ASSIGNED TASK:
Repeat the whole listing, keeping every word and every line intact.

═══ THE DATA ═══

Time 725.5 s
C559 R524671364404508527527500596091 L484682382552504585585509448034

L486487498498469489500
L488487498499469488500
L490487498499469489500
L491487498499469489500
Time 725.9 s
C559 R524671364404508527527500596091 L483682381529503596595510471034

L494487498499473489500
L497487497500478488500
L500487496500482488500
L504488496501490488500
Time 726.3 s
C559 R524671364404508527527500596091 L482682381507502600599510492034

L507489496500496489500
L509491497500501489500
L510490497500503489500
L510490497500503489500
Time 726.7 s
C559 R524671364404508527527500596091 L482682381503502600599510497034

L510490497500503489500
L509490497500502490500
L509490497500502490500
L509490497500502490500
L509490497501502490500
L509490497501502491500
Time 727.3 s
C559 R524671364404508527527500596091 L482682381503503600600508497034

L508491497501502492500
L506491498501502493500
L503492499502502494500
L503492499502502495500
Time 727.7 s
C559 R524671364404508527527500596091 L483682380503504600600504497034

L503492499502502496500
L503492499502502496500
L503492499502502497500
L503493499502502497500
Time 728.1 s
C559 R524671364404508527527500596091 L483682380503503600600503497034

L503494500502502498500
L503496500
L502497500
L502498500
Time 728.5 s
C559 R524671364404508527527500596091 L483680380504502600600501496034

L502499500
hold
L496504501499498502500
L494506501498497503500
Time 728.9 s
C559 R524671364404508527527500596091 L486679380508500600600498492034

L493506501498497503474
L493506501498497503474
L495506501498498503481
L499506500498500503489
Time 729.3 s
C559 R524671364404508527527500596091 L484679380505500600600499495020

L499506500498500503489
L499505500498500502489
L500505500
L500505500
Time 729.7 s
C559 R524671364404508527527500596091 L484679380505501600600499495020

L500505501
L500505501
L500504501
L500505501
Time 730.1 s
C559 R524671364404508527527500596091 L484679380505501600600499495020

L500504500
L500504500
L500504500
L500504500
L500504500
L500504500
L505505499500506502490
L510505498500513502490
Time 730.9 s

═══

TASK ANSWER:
Time 725.5 s
C559 R524671364404508527527500596091 L484682382552504585585509448034

L486487498498469489500
L488487498499469488500
L490487498499469489500
L491487498499469489500
Time 725.9 s
C559 R524671364404508527527500596091 L483682381529503596595510471034

L494487498499473489500
L497487497500478488500
L500487496500482488500
L504488496501490488500
Time 726.3 s
C559 R524671364404508527527500596091 L482682381507502600599510492034

L507489496500496489500
L509491497500501489500
L510490497500503489500
L510490497500503489500
Time 726.7 s
C559 R524671364404508527527500596091 L482682381503502600599510497034

L510490497500503489500
L509490497500502490500
L509490497500502490500
L509490497500502490500
L509490497501502490500
L509490497501502491500
Time 727.3 s
C559 R524671364404508527527500596091 L482682381503503600600508497034

L508491497501502492500
L506491498501502493500
L503492499502502494500
L503492499502502495500
Time 727.7 s
C559 R524671364404508527527500596091 L483682380503504600600504497034

L503492499502502496500
L503492499502502496500
L503492499502502497500
L503493499502502497500
Time 728.1 s
C559 R524671364404508527527500596091 L483682380503503600600503497034

L503494500502502498500
L503496500
L502497500
L502498500
Time 728.5 s
C559 R524671364404508527527500596091 L483680380504502600600501496034

L502499500
hold
L496504501499498502500
L494506501498497503500
Time 728.9 s
C559 R524671364404508527527500596091 L486679380508500600600498492034

L493506501498497503474
L493506501498497503474
L495506501498498503481
L499506500498500503489
Time 729.3 s
C559 R524671364404508527527500596091 L484679380505500600600499495020

L499506500498500503489
L499505500498500502489
L500505500
L500505500
Time 729.7 s
C559 R524671364404508527527500596091 L484679380505501600600499495020

L500505501
L500505501
L500504501
L500505501
Time 730.1 s
C559 R524671364404508527527500596091 L484679380505501600600499495020

L500504500
L500504500
L500504500
L500504500
L500504500
L500504500
L505505499500506502490
L510505498500513502490
Time 730.9 s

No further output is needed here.